The role of optical coherence tomography in coronary intervention

Abstract

Optical coherence tomography (OCT) is an optical analog of intravascular ultrasound (IVUS) that can be used to examine the coronary arteries and has 10-fold higher resolution than IVUS. Based on polarization properties, OCT can differentiate tissue characteristics (fibrous, calcified, or lipid-rich plaque) and identify thin-cap fibroatheroma. Because of the strong attenuation of light by blood, OCT systems required the removal of blood during OCT examinations. A recently developed frequency-domain OCT system has a faster frame rate and pullback speed, making the OCT procedure more user-friendly and not requiring proximal balloon occlusion. During percutaneous coronary intervention (PCI), OCT can provide detailed information (dissection, tissue prolapse, thrombi, and incomplete stent apposition [ISA]).
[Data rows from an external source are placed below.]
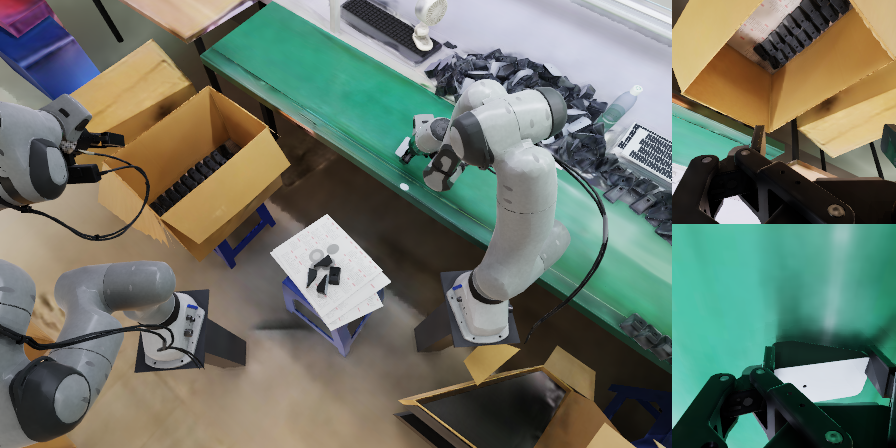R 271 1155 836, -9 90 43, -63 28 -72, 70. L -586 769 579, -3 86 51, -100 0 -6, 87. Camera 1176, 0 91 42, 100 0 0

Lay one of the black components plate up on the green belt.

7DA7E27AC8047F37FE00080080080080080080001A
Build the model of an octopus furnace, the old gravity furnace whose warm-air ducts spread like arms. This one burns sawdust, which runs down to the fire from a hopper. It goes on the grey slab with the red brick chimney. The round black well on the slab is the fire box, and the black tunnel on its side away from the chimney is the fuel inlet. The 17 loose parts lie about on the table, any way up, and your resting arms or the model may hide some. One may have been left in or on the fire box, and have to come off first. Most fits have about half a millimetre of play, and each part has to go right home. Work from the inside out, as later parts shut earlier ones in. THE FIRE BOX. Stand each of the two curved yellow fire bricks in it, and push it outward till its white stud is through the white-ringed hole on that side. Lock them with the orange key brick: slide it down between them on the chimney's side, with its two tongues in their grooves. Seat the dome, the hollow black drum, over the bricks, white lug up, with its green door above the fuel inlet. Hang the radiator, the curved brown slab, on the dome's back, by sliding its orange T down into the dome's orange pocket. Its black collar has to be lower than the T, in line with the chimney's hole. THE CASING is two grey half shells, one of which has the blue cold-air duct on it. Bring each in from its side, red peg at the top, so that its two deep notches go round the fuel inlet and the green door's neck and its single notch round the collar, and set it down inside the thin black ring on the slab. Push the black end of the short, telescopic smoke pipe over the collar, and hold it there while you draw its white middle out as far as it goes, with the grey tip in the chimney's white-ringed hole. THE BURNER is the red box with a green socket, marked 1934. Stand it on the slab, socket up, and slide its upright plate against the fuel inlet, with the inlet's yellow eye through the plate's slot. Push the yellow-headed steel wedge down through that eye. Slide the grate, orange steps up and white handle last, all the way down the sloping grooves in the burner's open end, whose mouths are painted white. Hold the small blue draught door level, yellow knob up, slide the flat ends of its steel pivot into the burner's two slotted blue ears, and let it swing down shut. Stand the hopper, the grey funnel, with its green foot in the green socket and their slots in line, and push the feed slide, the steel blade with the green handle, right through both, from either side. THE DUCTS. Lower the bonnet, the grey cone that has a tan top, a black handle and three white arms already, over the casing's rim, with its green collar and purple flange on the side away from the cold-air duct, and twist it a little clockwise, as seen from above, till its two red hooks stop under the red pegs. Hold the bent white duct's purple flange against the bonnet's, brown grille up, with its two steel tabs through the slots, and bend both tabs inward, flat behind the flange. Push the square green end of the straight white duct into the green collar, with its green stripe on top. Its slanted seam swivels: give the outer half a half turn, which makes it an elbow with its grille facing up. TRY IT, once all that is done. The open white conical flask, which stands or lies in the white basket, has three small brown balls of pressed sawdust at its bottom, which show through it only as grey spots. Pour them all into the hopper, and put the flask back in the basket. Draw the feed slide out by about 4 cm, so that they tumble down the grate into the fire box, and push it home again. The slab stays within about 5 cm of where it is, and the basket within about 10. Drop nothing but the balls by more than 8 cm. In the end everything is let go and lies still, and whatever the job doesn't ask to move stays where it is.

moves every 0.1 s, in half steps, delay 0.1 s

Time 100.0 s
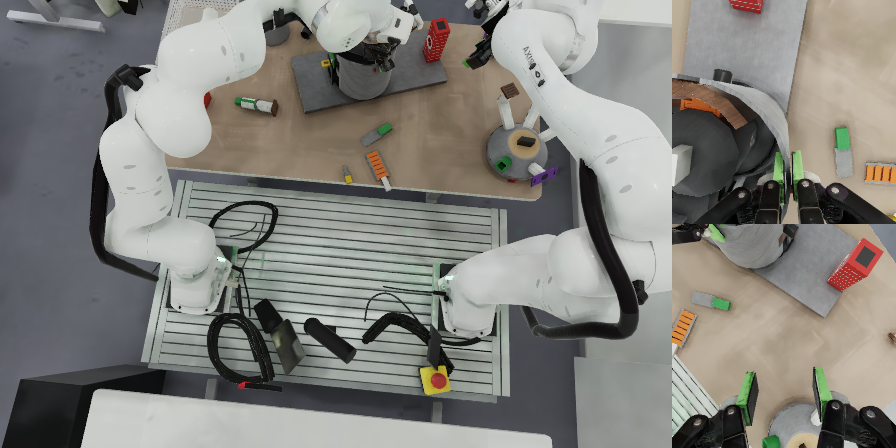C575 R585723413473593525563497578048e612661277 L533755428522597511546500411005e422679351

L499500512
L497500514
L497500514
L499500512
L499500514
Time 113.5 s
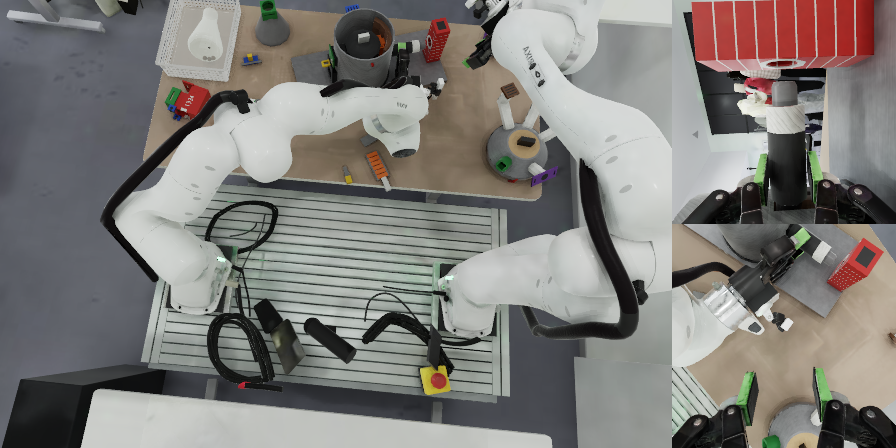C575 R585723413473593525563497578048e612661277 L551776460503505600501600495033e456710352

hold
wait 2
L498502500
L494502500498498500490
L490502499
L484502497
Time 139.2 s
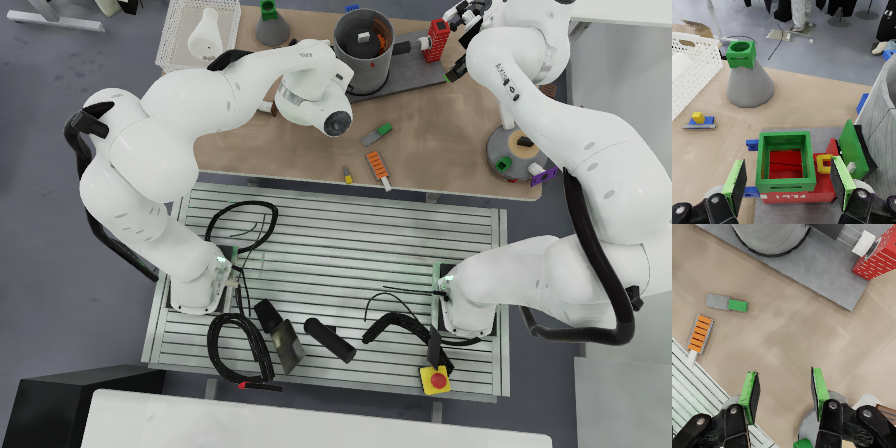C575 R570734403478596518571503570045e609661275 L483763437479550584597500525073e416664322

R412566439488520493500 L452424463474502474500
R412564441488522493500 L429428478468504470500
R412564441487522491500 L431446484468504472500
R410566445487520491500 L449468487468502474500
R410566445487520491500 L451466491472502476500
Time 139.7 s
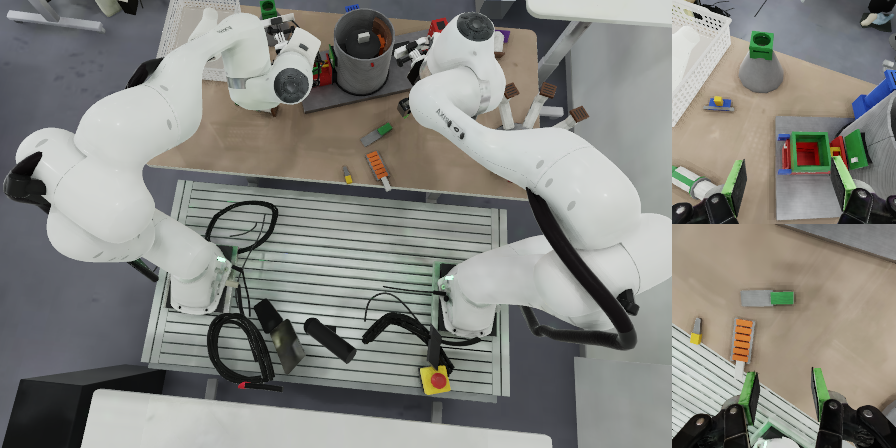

At follow-up examinations after stent implantation, stent strut coverage and ISA can be assessed. Several OCT studies have demonstrated delayed neointimal coverage following drug-eluting stent (DES) implantation vs. bare metal stent (BMS) placement. While newer DESs promote more favorable vascular healing, the clinical implications remain unknown. Recent OCT studies have provided insights into restenotic tissue characteristics; DES restenotic morphologies differ from those with BMSs. OCT is a novel, promising imaging modality; with more in-depth assessments of its use, it may impact clinical outcomes in patients with symptomatic coronary artery disease.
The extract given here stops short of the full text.